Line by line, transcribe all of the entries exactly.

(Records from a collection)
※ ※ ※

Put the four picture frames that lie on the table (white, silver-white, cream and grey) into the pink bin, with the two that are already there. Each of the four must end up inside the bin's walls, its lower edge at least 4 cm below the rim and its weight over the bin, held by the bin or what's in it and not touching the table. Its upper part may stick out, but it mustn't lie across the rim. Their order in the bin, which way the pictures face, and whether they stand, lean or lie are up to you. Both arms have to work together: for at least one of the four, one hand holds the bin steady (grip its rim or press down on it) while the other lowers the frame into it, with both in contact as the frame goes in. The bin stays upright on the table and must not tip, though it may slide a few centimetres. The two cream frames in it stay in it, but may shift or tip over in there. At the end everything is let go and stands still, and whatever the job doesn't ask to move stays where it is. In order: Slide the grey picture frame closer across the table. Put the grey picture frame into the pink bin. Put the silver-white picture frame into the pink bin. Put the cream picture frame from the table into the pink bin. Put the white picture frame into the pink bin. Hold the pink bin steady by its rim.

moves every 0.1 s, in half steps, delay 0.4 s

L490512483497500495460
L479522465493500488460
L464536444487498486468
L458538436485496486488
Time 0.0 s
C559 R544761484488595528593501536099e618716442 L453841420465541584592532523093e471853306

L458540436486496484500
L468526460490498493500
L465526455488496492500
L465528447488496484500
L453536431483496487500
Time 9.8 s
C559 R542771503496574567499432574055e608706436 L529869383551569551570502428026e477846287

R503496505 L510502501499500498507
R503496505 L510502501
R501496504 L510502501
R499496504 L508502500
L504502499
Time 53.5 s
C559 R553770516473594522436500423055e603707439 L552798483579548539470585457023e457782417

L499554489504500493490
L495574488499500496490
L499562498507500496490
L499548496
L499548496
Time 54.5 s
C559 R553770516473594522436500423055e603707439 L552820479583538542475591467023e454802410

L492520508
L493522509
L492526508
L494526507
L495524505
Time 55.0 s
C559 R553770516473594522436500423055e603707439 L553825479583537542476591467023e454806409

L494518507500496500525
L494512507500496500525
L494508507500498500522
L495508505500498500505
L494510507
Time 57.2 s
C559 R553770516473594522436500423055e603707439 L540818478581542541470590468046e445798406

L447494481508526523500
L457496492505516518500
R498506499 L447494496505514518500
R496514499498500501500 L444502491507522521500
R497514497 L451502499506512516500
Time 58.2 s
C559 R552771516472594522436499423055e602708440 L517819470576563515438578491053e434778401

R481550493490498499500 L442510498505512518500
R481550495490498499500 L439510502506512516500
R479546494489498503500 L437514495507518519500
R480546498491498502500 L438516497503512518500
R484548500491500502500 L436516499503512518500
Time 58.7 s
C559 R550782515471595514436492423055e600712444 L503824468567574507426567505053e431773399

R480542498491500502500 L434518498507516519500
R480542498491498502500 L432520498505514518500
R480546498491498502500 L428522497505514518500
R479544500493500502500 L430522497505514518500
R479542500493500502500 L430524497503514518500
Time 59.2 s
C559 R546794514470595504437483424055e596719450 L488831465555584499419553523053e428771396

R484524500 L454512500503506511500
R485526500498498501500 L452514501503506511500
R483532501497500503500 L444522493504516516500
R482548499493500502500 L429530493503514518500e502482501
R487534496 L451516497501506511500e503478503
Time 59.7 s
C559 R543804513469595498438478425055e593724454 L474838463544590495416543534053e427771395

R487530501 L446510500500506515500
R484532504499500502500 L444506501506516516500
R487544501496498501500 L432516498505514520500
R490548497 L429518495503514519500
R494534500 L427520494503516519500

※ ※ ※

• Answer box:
Put the four picture frames that lie on the table (white, silver-white, cream and grey) into the pink bin, with the two that are already there. Each of the four must end up inside the bin's walls, its lower edge at least 4 cm below the rim and its weight over the bin, held by the bin or what's in it and not touching the table. Its upper part may stick out, but it mustn't lie across the rim. Their order in the bin, which way the pictures face, and whether they stand, lean or lie are up to you. Both arms have to work together: for at least one of the four, one hand holds the bin steady (grip its rim or press down on it) while the other lowers the frame into it, with both in contact as the frame goes in. The bin stays upright on the table and must not tip, though it may slide a few centimetres. The two cream frames in it stay in it, but may shift or tip over in there. At the end everything is let go and stands still, and whatever the job doesn't ask to move stays where it is. In order: Slide the grey picture frame closer across the table. Put the grey picture frame into the pink bin. Put the silver-white picture frame into the pink bin. Put the cream picture frame from the table into the pink bin. Put the white picture frame into the pink bin. Hold the pink bin steady by its rim.

moves every 0.1 s, in half steps, delay 0.4 s

L490512483497500495460
L479522465493500488460
L464536444487498486468
L458538436485496486488
Time 0.0 s
C559 R544761484488595528593501536099e618716442 L453841420465541584592532523093e471853306

L458540436486496484500
L468526460490498493500
L465526455488496492500
L465528447488496484500
L453536431483496487500
Time 9.8 s
C559 R542771503496574567499432574055e608706436 L529869383551569551570502428026e477846287

R503496505 L510502501499500498507
R503496505 L510502501
R501496504 L510502501
R499496504 L508502500
L504502499
Time 53.5 s
C559 R553770516473594522436500423055e603707439 L552798483579548539470585457023e457782417

L499554489504500493490
L495574488499500496490
L499562498507500496490
L499548496
L499548496
Time 54.5 s
C559 R553770516473594522436500423055e603707439 L552820479583538542475591467023e454802410

L492520508
L493522509
L492526508
L494526507
L495524505
Time 55.0 s
C559 R553770516473594522436500423055e603707439 L553825479583537542476591467023e454806409

L494518507500496500525
L494512507500496500525
L494508507500498500522
L495508505500498500505
L494510507
Time 57.2 s
C559 R553770516473594522436500423055e603707439 L540818478581542541470590468046e445798406

L447494481508526523500
L457496492505516518500
R498506499 L447494496505514518500
R496514499498500501500 L444502491507522521500
R497514497 L451502499506512516500
Time 58.2 s
C559 R552771516472594522436499423055e602708440 L517819470576563515438578491053e434778401

R481550493490498499500 L442510498505512518500
R481550495490498499500 L439510502506512516500
R479546494489498503500 L437514495507518519500
R480546498491498502500 L438516497503512518500
R484548500491500502500 L436516499503512518500
Time 58.7 s
C559 R550782515471595514436492423055e600712444 L503824468567574507426567505053e431773399

R480542498491500502500 L434518498507516519500
R480542498491498502500 L432520498505514518500
R480546498491498502500 L428522497505514518500
R479544500493500502500 L430522497505514518500
R479542500493500502500 L430524497503514518500
Time 59.2 s
C559 R546794514470595504437483424055e596719450 L488831465555584499419553523053e428771396

R484524500 L454512500503506511500
R485526500498498501500 L452514501503506511500
R483532501497500503500 L444522493504516516500
R482548499493500502500 L429530493503514518500e502482501
R487534496 L451516497501506511500e503478503
Time 59.7 s
C559 R543804513469595498438478425055e593724454 L474838463544590495416543534053e427771395

R487530501 L446510500500506515500
R484532504499500502500 L444506501506516516500
R487544501496498501500 L432516498505514520500
R490548497 L429518495503514519500
R494534500 L427520494503516519500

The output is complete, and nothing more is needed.